Monday, April 27, 2009

Mr. Walker

Mr. Walker was a dean of boys at my high school. I had a rule about high school: Don't go to high school. Go to school high.

This more than anything describes why Mr. Walker didn't care much for me.

Mr. Walker was a distinguished black man. A preacher. An educator. An authoritarian. A royal pain in the ass.

Educators of his caliber breed kids named Klebold and Harris in my opinion. And he was one of the least evil of the administration at this place we refered to as Hell's High School.

I was trying to calm myself as Mr. Walker closed his office door behind me. I sat in the chair in front of his desk trying to contain my rage.

Rage. I had it in spades. My neck was burning. My face hot to the touch. Of all the injustices and offenses committed upon a teenager, this was the one that could not be tolerated. For all of the heat eminating from my visage, inside I was cold.

I had all of this cold, cold fire built up inside. Moments before it had all come flying out at once. And here I was sitting in this chair that had surely had a groove worn in it by now by my big behind, packing it all back down inside again. Bottling the anger up. Building up that cold fist of rage that comes flying out white-hot when forced to defend myself in the most basic way.

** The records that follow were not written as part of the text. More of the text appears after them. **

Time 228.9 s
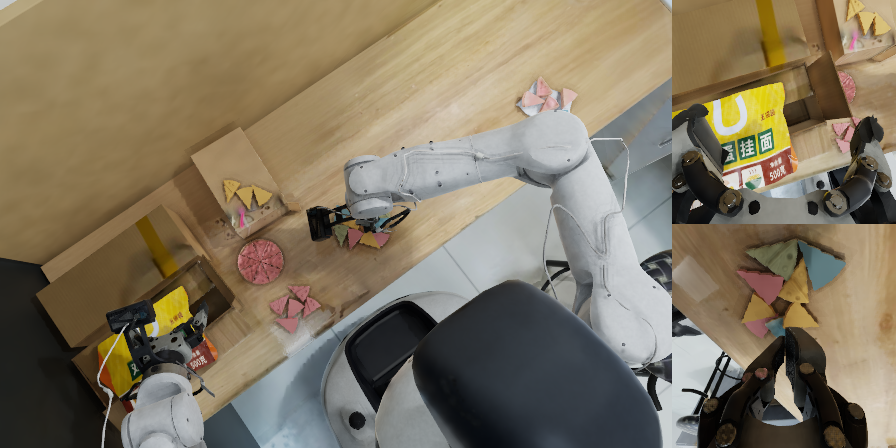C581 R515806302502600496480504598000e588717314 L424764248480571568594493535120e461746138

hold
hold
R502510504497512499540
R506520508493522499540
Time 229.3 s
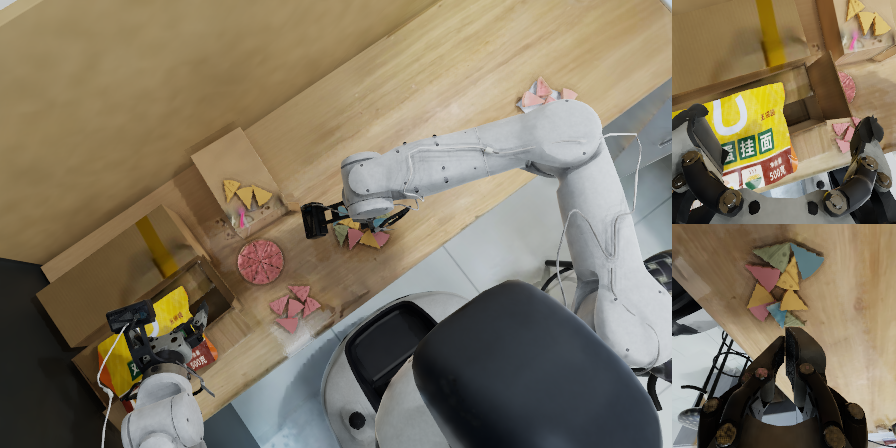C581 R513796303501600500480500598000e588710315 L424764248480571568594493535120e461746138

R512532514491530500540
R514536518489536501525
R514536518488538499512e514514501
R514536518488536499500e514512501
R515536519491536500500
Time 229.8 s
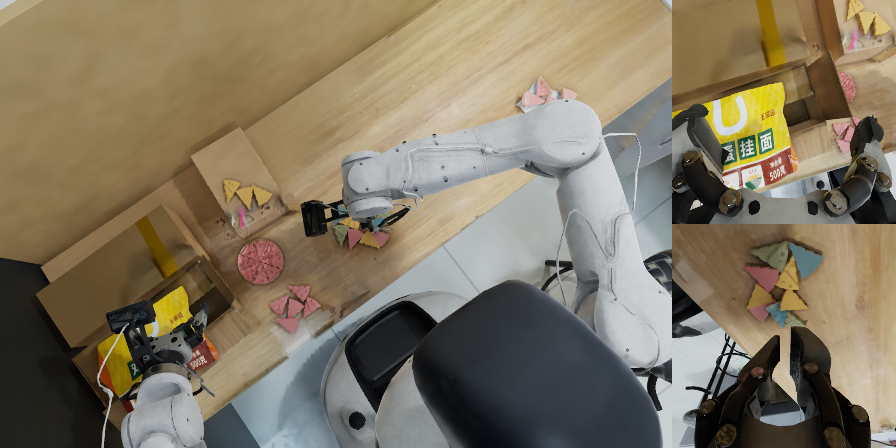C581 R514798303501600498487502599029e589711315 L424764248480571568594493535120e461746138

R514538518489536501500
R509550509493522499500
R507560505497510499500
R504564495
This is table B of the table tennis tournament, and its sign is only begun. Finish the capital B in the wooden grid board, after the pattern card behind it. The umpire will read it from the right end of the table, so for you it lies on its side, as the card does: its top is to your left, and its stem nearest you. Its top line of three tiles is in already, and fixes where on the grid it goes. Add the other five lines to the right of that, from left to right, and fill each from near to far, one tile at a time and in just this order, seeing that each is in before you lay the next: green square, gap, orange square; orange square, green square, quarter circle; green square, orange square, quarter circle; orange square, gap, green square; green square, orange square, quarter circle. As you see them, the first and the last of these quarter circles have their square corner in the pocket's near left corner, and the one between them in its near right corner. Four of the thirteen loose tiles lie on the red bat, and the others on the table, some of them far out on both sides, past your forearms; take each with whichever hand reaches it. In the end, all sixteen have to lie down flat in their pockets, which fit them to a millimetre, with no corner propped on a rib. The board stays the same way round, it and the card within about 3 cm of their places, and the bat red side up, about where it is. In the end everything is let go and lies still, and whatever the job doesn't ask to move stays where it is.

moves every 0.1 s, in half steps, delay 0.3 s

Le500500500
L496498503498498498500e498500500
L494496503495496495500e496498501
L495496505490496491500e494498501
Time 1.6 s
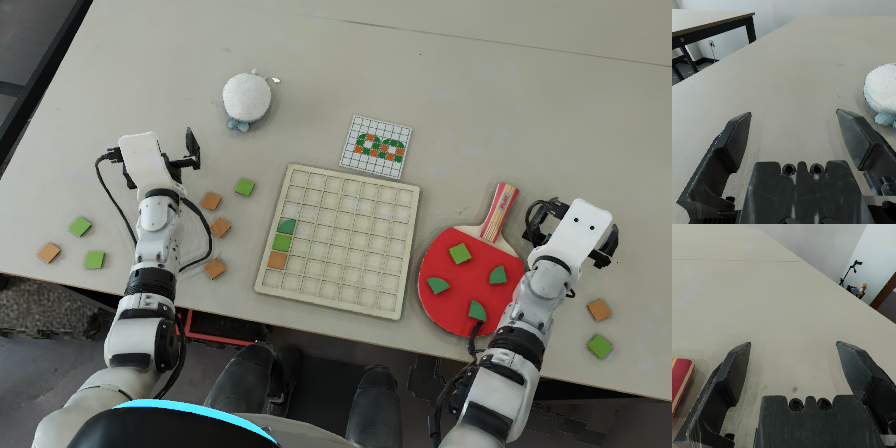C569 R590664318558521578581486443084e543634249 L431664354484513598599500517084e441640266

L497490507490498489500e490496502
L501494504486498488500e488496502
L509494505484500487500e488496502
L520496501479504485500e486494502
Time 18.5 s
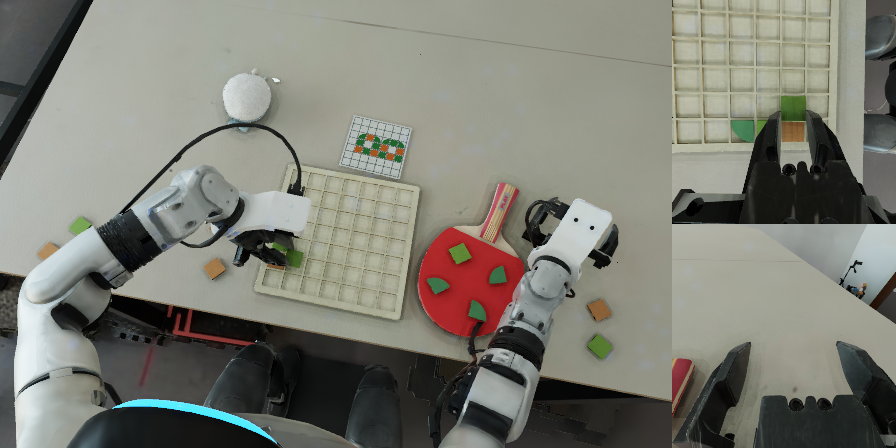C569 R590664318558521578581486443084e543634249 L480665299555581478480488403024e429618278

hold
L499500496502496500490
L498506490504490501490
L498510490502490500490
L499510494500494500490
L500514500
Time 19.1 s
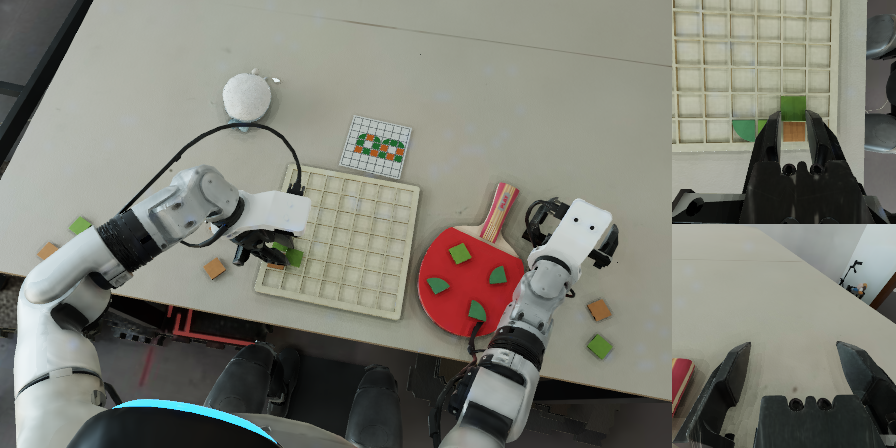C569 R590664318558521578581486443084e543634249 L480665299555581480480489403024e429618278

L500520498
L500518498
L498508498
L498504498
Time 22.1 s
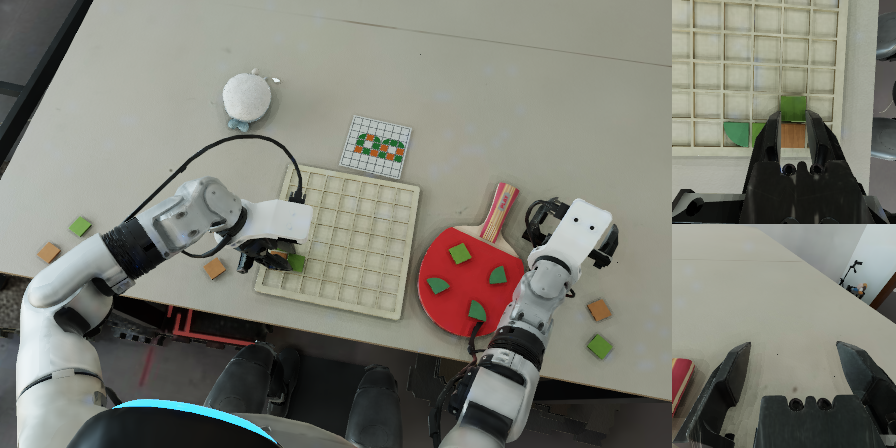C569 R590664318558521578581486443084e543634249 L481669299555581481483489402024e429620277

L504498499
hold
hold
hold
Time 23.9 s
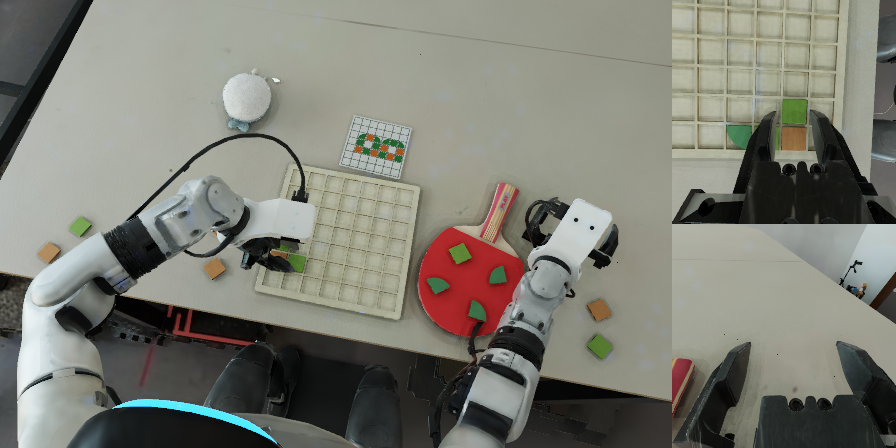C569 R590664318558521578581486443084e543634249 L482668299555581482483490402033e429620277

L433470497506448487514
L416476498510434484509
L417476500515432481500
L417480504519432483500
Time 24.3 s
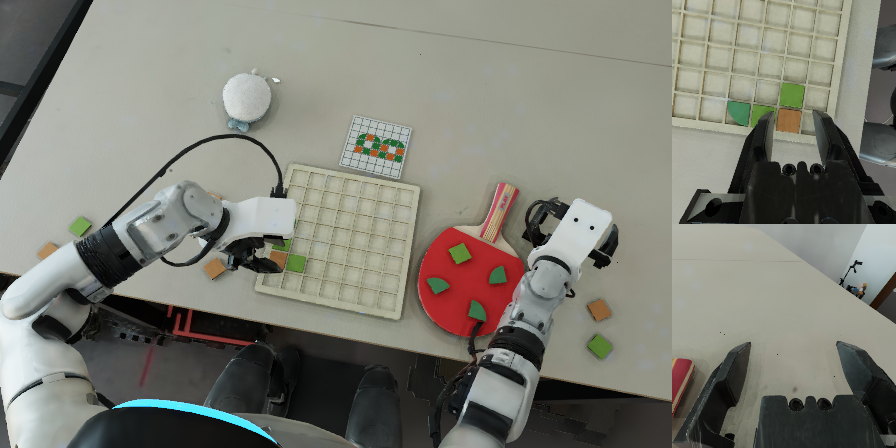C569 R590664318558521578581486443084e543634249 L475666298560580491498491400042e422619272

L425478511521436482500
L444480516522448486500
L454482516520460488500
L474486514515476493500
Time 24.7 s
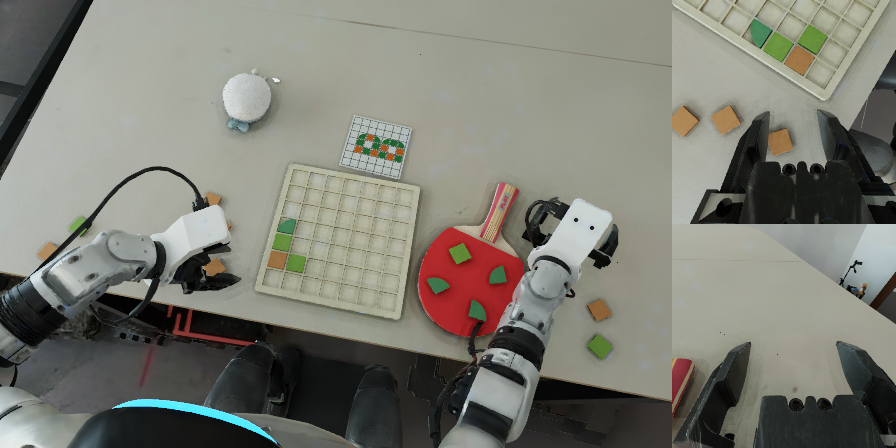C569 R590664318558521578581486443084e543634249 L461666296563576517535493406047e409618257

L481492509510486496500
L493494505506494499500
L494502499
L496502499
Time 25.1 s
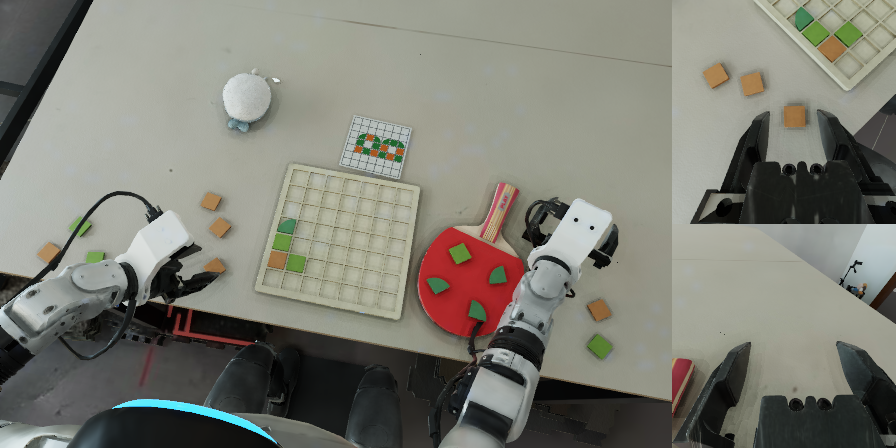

I was almost sixteen years old. At 5'11" and 200 lbs, no man was going to lay his hands on me in anger ever again.

They'll have to call a cop to stop me from dismembering you with my bare hands.

Disrespect me at your own risk.

So when that science teacher put his hand firmly around my shoulders and leaned into my personal space and whispered that he already had my name on a disciplinary form, and he couldn't wait to send me out of his class today, I told him to take his hands off of me or I would throw him out of the second floor window.

He responded by turning his fatherly gesture into a headlock.

I went to my knees. Any kid knows dead weight is impossible to hold.

When I shot back up it was right fist first.

You ever see a blind uppercut landed squarely on the chin?

It's a sight to behold. The recipient flys backwards and up at the same time. They stare right at you with their eyes fixed, a look of shock and disbelief and pain in their eyes as they go over the horizontal, and the back of the head angles down to the tile floor with the weight of the body all landing right on the neck.

That's when the lights go out.

I know I'll never forget it.

So there I sat in the chair, trying to get a handle on my anger.

"I'm not going to have any choice but to declare you incorrigible." said the distinguished man in the impeccable tie, leaning across the desk from me.

"Do you know what that word means, incorrigible?" he asked.

Of course, I did not. He handed me a dictionary and instructed me to address my ignorance.

"Unwilling or unable to be corrected." I read from the dictionary.

"That's you" Mr. Walker declared.

"But Mr. Walker, I'm not wrong. He had no business putting his hands on me. How can I be corrected when I'm not wrong?" I protested!

Be that as it may, guess who got kicked out of school?